The Chairman therefore opened voting on the item "2.2) Report on the remuneration policy and remuneration paid pursuant to art. 123-ter of

Legislative Decree no. 58/1998: non-binding resolution on Section II - Disclosure of remuneration paid in FY 2024, before which verification of the necessary formalities had been read out and the appropriate invitations renewed.
Accordingly:
- ― it was acknowledged that there was no change in the number of persons entitled to exercise voting rights;
- ― the Chairman's request was reiterated for participants to declare if they do not have the right to vote in accordance with current legislation and Articles of Association, and invited the Designated Representative to identify any shareholder intending not to be counted in the calculation of the majority;
- ― it was acknowledged that nobody stated that they had no right to vote or that their right to vote was limited in any way.
The following proposed resolution on item 2,2) of the agenda was then read out:
- "The Shareholders' Meeting of Banca Ifis S.p.A.,
- a) having examined the Board of Directors' explanatory report on item 2 of the agenda (the "Explanatory Report") and noted the proposed resolutions contained therein;
- b) having examined the document entitled "Report on remuneration policy for FY 2026 and on remuneration paid during FY 2025" drafted pursuant to Articles 123-ter of Legislative Decree no. 58 of 24 February 1998 and 84-quater of the Issuers' Regulation adopted by Consob Resolution no. 11971/1999 and approved by the Board of Directors of the Bank in its meeting of 9 March 2023 (the "Report");
resolves
to express a favourable opinion, pursuant to and for the purposes of Article 123-ter, paragraph 6 of Legislative Decree no. 58 of 24 February 1998 on Section II of the Report."
It was also recalled that voting was naturally carried out through the Designated Representative.
At twenty-five to one, the Chairman put the proposed resolution just illustrated to the vote.
The Designated Representative announced the results of the vote, which were then proclaimed.

This draft resolution was approved by majority with (all percentages of share capital participating in all votes have been rounded off):
- ― 31.130.810 (thirty-one million, one hundred and thirty thousand, eight hundred and ten) votes in favour amounting to 50,358% (fifty point three, five, eight percent) of the share capital and 80,332% (eighty point three, three, two percent) of the shares participating in the vote;
- ― 7.449.413 (seven million, four hundred and forty-nine thousand, four hundred and thirteen) votes not in favour amounting to 12,051% (twelve point zero, five, one percent) of the share capital and 19,223% (nineteen point two, two, three percent) of the shares participating in the vote;
- ― 172.633 (one hundred and seventy-two thousand, six hundred and thirtythree) abstentions amounting to 0,279% (zero point two, seven, nine percent) of the share capital and 0,445% (zero point four, four, five percent) of the shares participating in the vote;
- ― 0 (zero) non-voters,
noting that the names of shareholders who voted in favour, shareholders who voted not in favour, and shareholders who abstained, and the related number of shares are shown in the documents attached to these minutes as Annex "A".
*****
Readdressing the meeting, the Chairman moved to the third item on the agenda: "3) Appointment of directors; related and consequent resolutions." Since documentation had been made available to the public well in advance of the date of this Shareholders' Meeting, it was proposed, unless otherwise requested by other attendees, not to read it out to the meeting.

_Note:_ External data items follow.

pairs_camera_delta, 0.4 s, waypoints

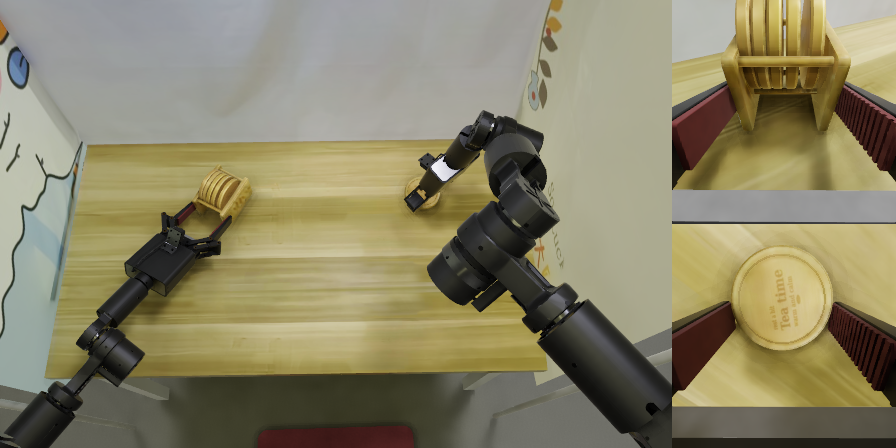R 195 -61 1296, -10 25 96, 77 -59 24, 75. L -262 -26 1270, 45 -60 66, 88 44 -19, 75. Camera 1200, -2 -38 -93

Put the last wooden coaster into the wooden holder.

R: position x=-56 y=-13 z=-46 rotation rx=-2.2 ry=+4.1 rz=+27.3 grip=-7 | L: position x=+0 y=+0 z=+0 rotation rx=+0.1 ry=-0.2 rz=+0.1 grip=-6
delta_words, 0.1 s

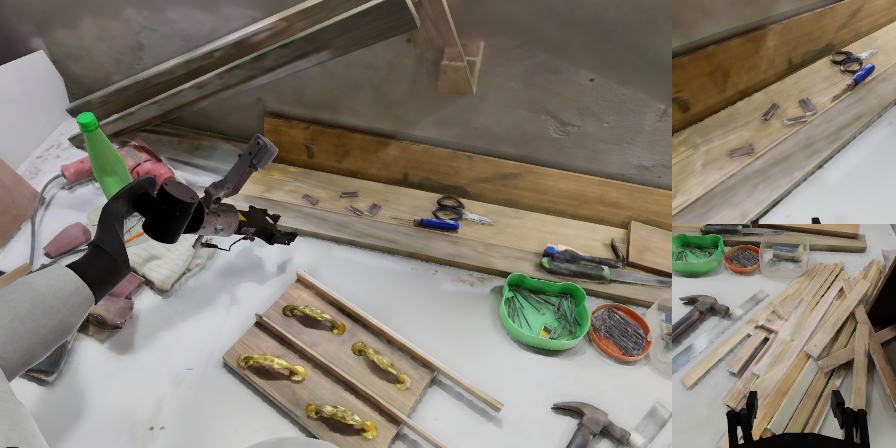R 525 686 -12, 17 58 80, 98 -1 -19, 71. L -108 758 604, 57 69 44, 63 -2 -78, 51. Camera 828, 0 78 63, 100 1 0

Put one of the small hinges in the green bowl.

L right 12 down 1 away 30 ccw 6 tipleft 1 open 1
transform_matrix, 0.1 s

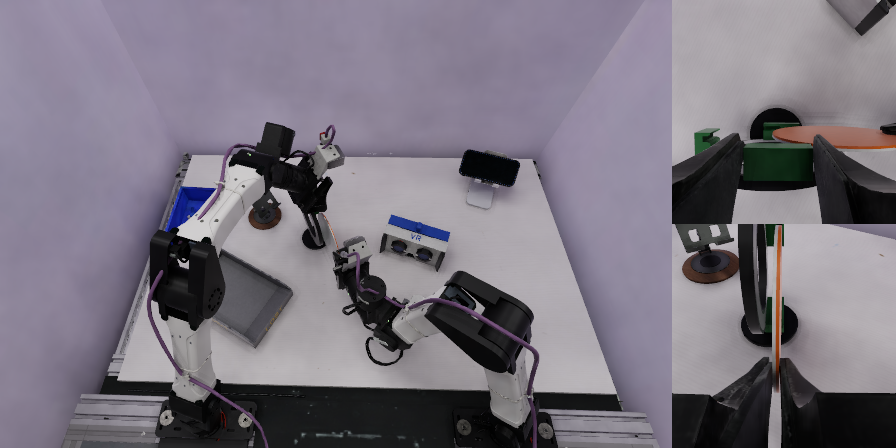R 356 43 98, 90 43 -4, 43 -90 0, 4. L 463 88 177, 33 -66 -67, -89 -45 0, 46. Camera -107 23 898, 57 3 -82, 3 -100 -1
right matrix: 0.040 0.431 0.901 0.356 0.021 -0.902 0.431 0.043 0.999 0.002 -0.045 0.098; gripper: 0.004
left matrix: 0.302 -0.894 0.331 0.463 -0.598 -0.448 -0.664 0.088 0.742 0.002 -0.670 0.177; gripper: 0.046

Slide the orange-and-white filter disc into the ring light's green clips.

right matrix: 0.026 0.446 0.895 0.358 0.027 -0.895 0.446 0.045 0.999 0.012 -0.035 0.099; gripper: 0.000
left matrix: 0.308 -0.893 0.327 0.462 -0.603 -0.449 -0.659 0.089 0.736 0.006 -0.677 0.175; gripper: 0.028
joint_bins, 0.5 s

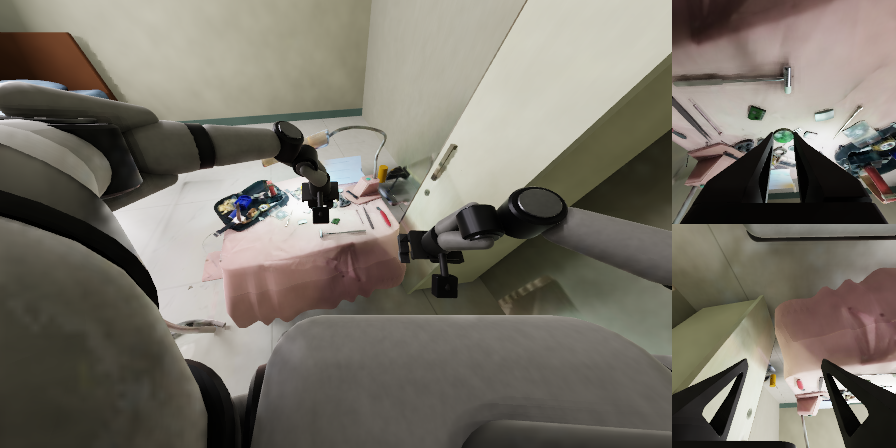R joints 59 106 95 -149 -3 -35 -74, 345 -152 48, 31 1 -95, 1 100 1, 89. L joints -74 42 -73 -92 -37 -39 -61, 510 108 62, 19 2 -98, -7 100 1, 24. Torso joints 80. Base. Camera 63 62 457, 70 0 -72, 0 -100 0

The Chairman then took the floor on this item on the agenda and read out a brief explanatory statement regarding the proposal.
STATEMENT BY THE CHAIRMAN:
Shareholders, as is known, on 25 September 2025, with effect from that date, the independent directors Ms Monica Regazzi and Mr. Giovanni Meruzzi

– both appointed by the Ordinary Shareholders' Meeting on 17 April 2025 and selected from the majority list submitted by the shareholder La Scogliera SA – resigned from their positions at Banca Ifis in order to be appointed to the new subsidiary illimity Bank S.p.A., thereby ensuring oversight by the Parent Company during the integration phase (specifically, Ms Regazzi resigned from her positions as independent director and as a member of the Company's Supervisory Body, while Mr. Meruzzi resigned from his positions as independent director, Chair of the Company's Supervisory Body).

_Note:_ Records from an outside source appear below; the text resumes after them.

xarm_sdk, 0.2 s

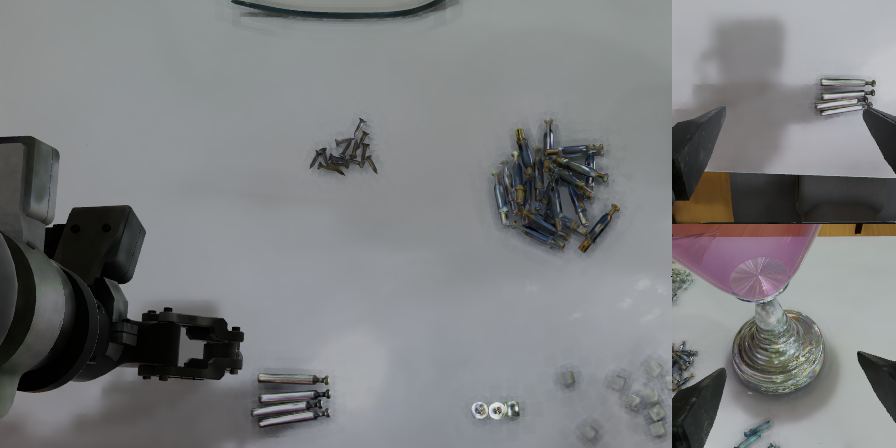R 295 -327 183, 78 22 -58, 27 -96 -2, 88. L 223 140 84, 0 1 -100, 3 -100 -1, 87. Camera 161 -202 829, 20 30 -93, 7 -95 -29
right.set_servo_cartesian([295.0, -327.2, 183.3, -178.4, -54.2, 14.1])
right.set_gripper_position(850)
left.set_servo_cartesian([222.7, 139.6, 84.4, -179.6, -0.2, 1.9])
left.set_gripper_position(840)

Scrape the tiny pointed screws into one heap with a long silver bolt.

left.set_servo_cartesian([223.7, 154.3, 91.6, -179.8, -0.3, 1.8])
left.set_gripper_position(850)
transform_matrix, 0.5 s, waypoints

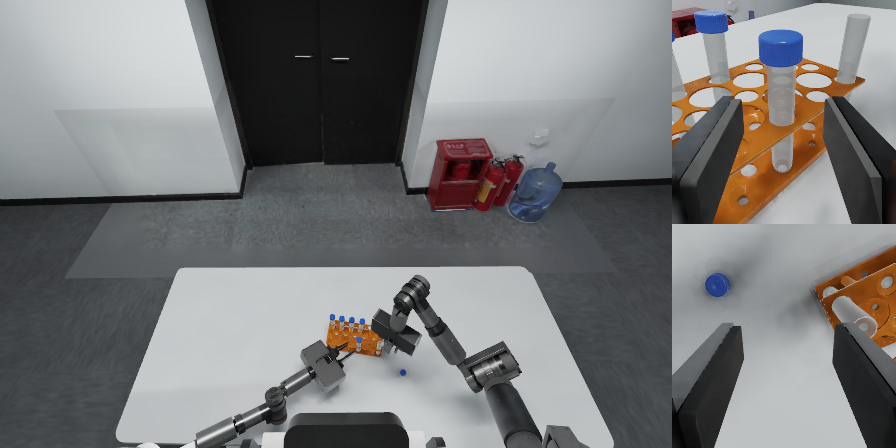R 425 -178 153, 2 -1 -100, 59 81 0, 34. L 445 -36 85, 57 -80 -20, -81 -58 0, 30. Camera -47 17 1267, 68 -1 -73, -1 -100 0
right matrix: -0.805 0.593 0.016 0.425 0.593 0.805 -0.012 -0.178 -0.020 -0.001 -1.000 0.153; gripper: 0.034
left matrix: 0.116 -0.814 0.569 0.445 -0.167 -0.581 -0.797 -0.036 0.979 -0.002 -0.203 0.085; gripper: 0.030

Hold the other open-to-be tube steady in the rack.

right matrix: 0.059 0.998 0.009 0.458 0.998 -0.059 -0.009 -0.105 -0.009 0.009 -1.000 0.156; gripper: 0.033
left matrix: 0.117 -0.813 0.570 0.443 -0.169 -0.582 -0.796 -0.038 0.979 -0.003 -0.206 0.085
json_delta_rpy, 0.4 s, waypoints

Subsequently, on 23 October 2025, the Bank's Board of Directors, following a favourable opinion from the Appointments Committee and with the approval of the Board of Statutory Auditors, pursuant to Article 2386 of the Civil Code and Article 11 of the Articles of Association, replaced the two resigning directors by co-opting Mr. Riccardo Preve (as a non-independent, non-executive director) and Mr. Moroello Diaz della Vittoria Pallavicini (as an independent, non-executive director and a member of the Remuneration Committee), all with effectiveness subject to the prior assessment of suitability by the Bank of Italy, concluded with a positive outcome on 3 December 2025 (effective date of the appointment). Following the appointment process, the Board of Directors also confirmed that its updated qualitative and quantitative composition complies with the composition deemed optimal, as set out in the documents on file for the Shareholders' Meeting of 17 April 2025, and that it complies with the current regulations on gender balance and independent directors.

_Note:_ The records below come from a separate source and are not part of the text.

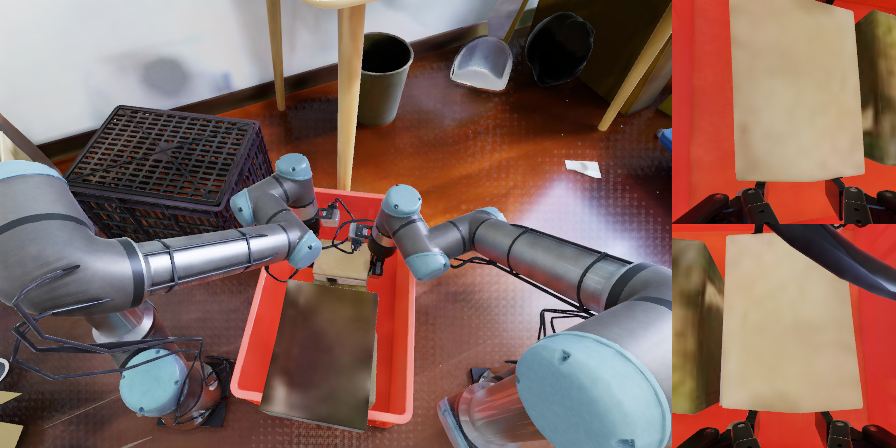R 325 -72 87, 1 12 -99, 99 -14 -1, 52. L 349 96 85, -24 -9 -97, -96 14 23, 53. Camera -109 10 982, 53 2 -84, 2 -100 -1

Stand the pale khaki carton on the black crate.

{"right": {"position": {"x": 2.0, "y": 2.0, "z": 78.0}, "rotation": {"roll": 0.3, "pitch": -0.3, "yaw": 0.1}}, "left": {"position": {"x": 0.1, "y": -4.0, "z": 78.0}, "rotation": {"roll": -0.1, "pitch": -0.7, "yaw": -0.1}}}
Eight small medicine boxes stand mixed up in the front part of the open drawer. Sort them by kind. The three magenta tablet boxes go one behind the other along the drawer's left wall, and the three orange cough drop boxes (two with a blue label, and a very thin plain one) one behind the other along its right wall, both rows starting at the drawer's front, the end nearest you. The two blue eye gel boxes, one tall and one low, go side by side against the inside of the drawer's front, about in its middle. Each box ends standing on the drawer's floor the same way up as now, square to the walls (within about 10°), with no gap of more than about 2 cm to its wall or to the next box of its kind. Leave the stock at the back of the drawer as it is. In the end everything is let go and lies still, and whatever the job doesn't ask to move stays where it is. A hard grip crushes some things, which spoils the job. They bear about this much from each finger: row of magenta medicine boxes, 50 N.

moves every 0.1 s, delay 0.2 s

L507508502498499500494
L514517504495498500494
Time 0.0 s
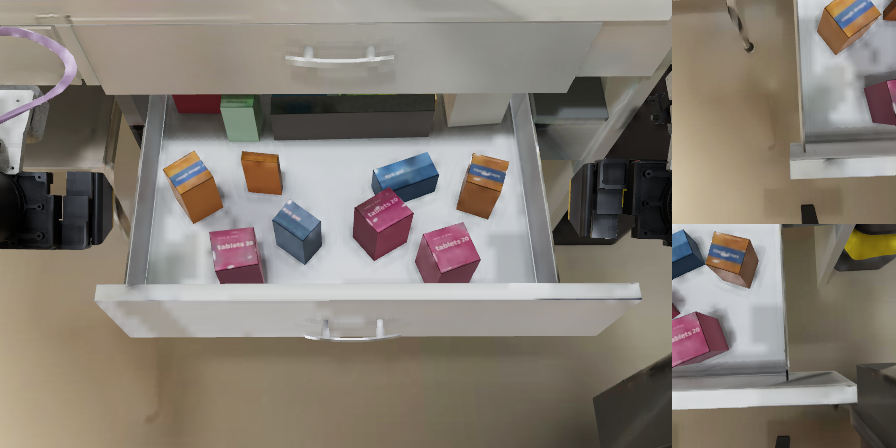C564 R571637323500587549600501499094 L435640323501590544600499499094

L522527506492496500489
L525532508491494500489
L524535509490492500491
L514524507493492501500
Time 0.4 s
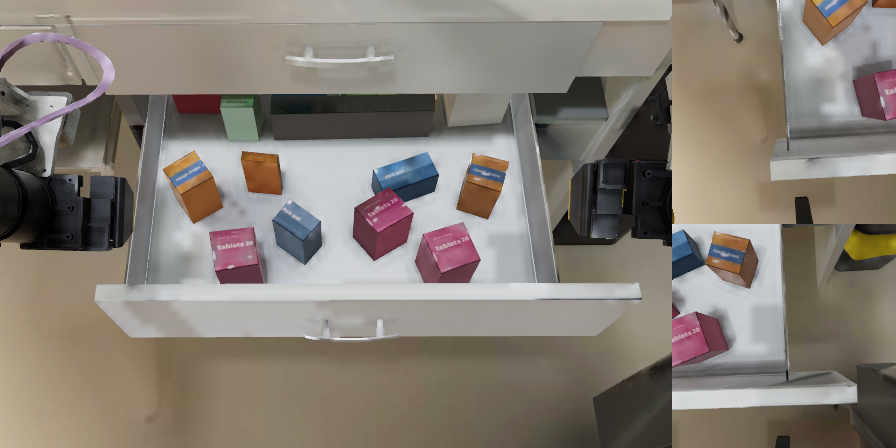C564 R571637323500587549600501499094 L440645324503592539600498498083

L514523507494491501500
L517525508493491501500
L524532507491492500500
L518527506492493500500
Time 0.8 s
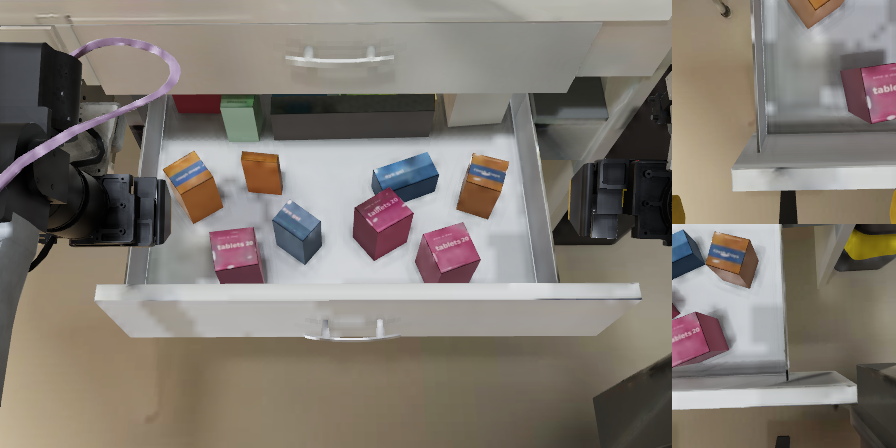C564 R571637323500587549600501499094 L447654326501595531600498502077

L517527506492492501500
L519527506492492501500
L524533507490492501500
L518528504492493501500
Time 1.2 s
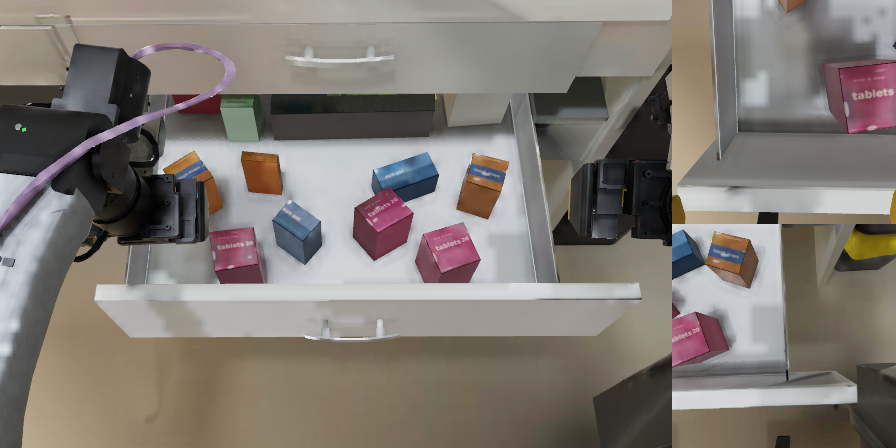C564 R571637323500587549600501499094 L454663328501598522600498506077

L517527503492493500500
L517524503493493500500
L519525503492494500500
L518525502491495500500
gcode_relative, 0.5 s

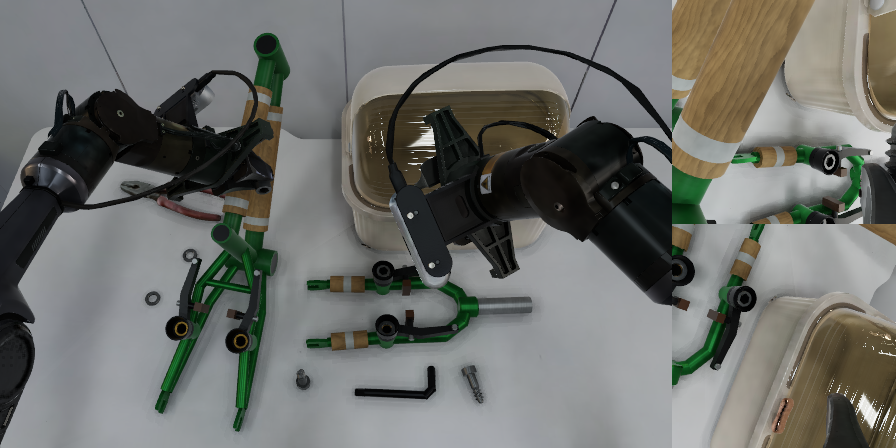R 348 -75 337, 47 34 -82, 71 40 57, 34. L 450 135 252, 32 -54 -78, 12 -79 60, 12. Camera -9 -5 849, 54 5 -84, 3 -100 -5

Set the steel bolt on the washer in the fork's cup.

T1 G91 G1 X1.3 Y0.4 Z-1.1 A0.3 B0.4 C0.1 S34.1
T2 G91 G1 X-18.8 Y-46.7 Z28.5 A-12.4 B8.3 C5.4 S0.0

In light of the above, we therefore invite you to confirm Mr. Riccardo Preve as a non-independent director and Mr. Moroello Diaz della Vittoria Pallavicini as an independent director, having examined their respective curricula vitae and their declarations of irrevocable acceptance of their candidacies and of their attestation, on their own responsibility, that there are no grounds for ineligibility or incompatibility and that they meet the requirements set out in the Company's Articles of Association, the law and the regulations for the office of member of the Board of Directors. The aforementioned documents are available to you on the website www.bancaifis.it (section Corporate Governance / Shareholders' Meeting). The Directors thus appointed shall remain in office for the entire term of office of the current Board, and therefore until the date of the Shareholders' Meeting called to approve the financial statements for the

year ending 31 December 2027. As this is a matter of merely supplementing the Board of Directors, the Shareholders' Meeting shall act by the majorities required by law, without list voting, in accordance with the provisions of Article 11 of the Articles of Association.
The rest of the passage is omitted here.